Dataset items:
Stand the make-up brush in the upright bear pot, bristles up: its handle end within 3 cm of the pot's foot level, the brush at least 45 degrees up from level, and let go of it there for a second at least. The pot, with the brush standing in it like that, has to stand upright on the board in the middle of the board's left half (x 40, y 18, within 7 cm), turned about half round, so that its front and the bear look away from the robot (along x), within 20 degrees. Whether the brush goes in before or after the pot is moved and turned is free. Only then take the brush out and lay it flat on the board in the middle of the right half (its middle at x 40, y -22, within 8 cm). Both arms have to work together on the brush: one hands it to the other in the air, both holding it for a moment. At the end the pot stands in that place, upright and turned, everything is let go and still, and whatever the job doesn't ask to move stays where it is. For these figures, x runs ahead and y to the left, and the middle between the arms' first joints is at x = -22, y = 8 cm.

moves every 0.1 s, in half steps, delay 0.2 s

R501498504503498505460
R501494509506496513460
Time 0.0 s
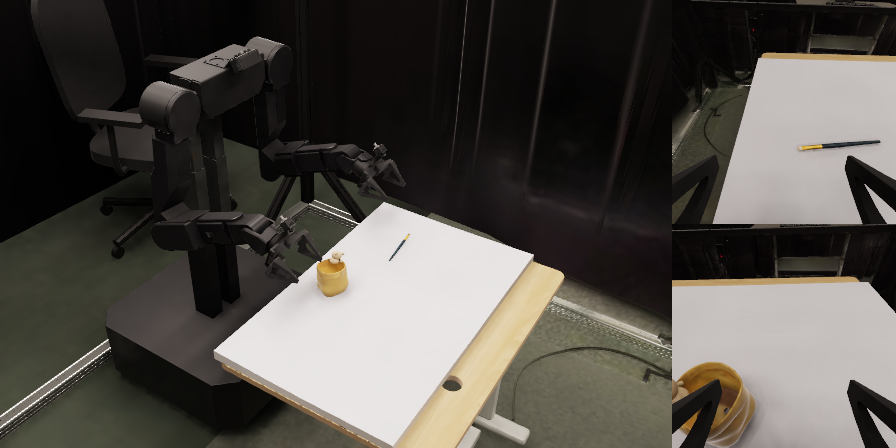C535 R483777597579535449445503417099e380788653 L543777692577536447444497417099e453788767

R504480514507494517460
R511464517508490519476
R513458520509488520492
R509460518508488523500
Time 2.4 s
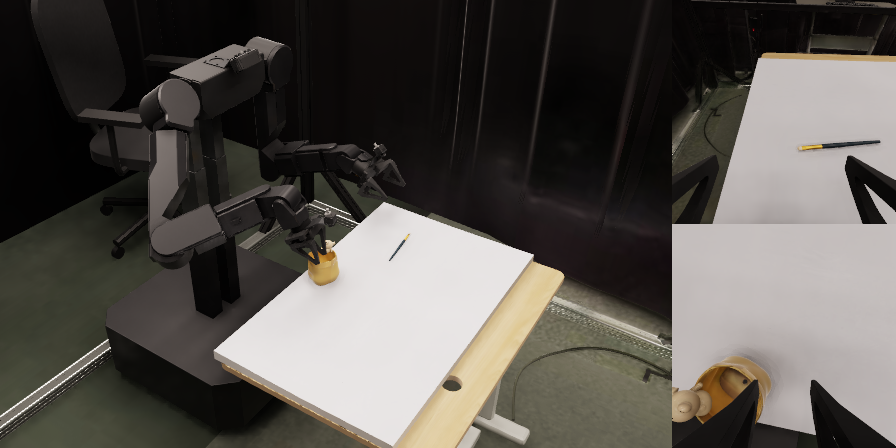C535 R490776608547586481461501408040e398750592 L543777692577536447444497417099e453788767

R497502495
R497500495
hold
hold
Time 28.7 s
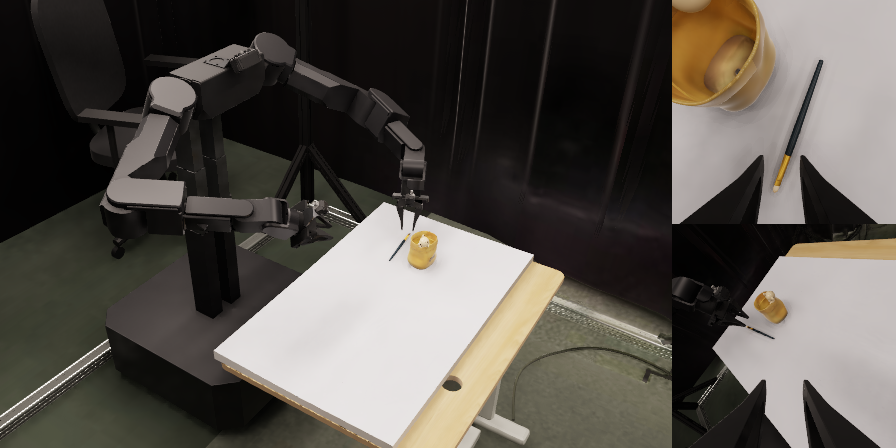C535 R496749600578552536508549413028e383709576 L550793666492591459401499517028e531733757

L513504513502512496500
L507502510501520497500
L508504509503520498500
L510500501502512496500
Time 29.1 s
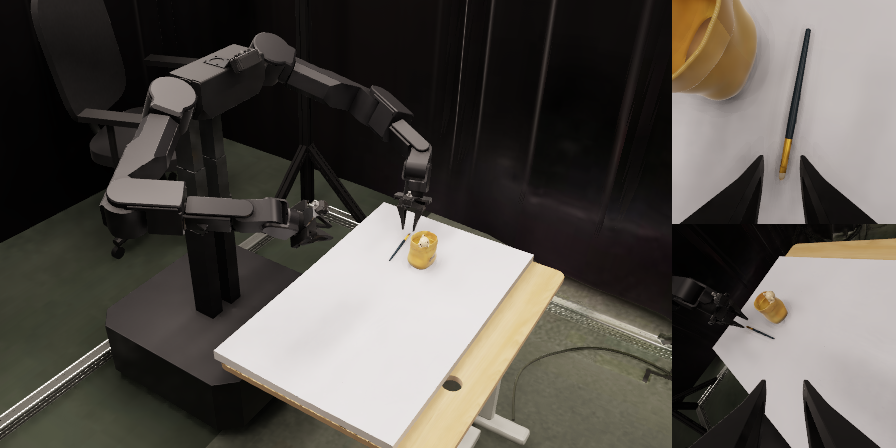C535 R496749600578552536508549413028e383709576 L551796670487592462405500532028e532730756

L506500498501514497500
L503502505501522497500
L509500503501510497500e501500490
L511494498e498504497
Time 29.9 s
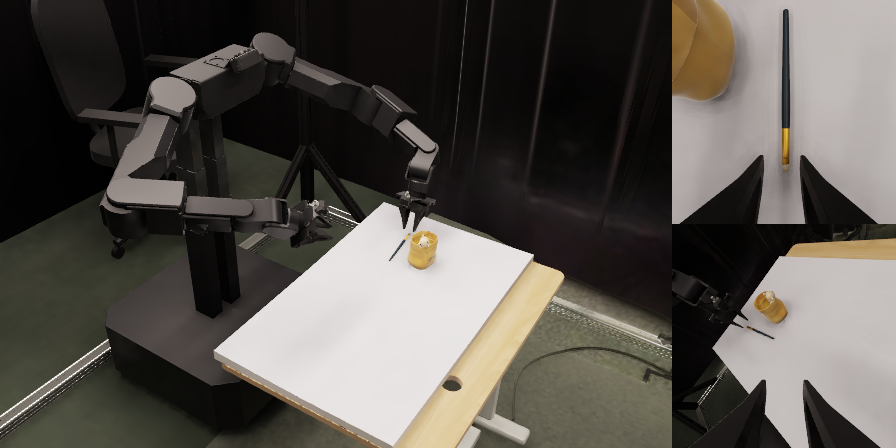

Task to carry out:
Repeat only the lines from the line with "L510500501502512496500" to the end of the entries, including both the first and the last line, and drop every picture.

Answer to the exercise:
L510500501502512496500
Time 29.1 s
C535 R496749600578552536508549413028e383709576 L551796670487592462405500532028e532730756

L506500498501514497500
L503502505501522497500
L509500503501510497500e501500490
L511494498e498504497
Time 29.9 s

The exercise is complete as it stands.